二章 「無駄と、後悔と、気づきと」
私は、部屋に入るなりベットに制服のまま横になった。
一人後悔タイムだ。どうして私はまた怖気付いてしまったのだろうか。なぜできないのだろう。いつも何もできず、その度にへこんで一体私は何がしたいのだろう。暗い感情が私の中でどんどん溢れてきて止まらない。私は気づくと枕を握り締めながら、涙をぼろぼろと流していた。
部屋では、黒の時計が規則正しく時間を刻む音が鳴り響いている。その音を聞き、私は顔だけ上げ時計をじっと見つめた。時計の針は止まることなければ、戻ることもない。
時間って、もしかして限られているものではないかと私は突然気づいた。
今まで時間とは無限にあり、ただそれを私は好きな時に好きだけ消費しているという感覚だった。音楽を聴いていたり動画を観ていると、時間なんてあっという間に過ぎていく。時間が足りなくて困ったことなどない。
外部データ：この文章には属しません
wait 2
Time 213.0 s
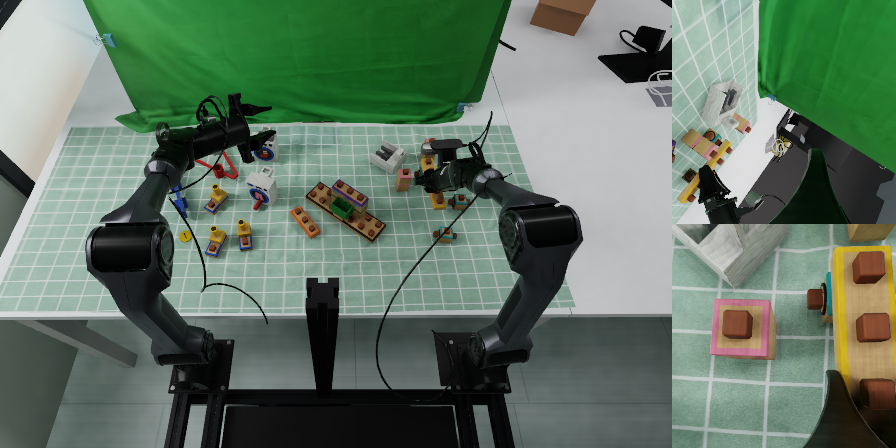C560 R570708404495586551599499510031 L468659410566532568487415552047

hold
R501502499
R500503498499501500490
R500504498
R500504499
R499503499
時間は無限にあると言う考え方自体がそもそも間違っていて、時間は有限で、私はその時間を無駄にしてきたのではないだろうか。
そう思うとさらに後悔が押し寄せてきた。
5分間と言う短い時間だけど、それを私は何度も繰り返してきた。年数にして、五年間もだ。はっきりとはわからないけど、それらをまとめるとすごい時間数になるぐらいは私にもすぐにわかった。
そんなことを思っている間も私のスマホには、連続してメッセージの通知が流れて来る。クラスメイトからだ。
内容はいつもと同じ。さほど重要でもないことだ。
こんなやりとりになんの意味があるのだろうかとか思う時もある。
でも、既読スルーすると、後々面倒なことになりかねない。学校生活って思ってたより息苦しい。
いつもの私ならなんとなくスタンプを押している。
でも今日の私は、それを既読スルーをした。
こんな中身のないやりとりよりも私にはやるべきことがあるとわかったから。
無駄なことが、後悔することが、私を前に進ませることもあるのだから。
私はすぐに起き上がり、慧の家に向かったのだった。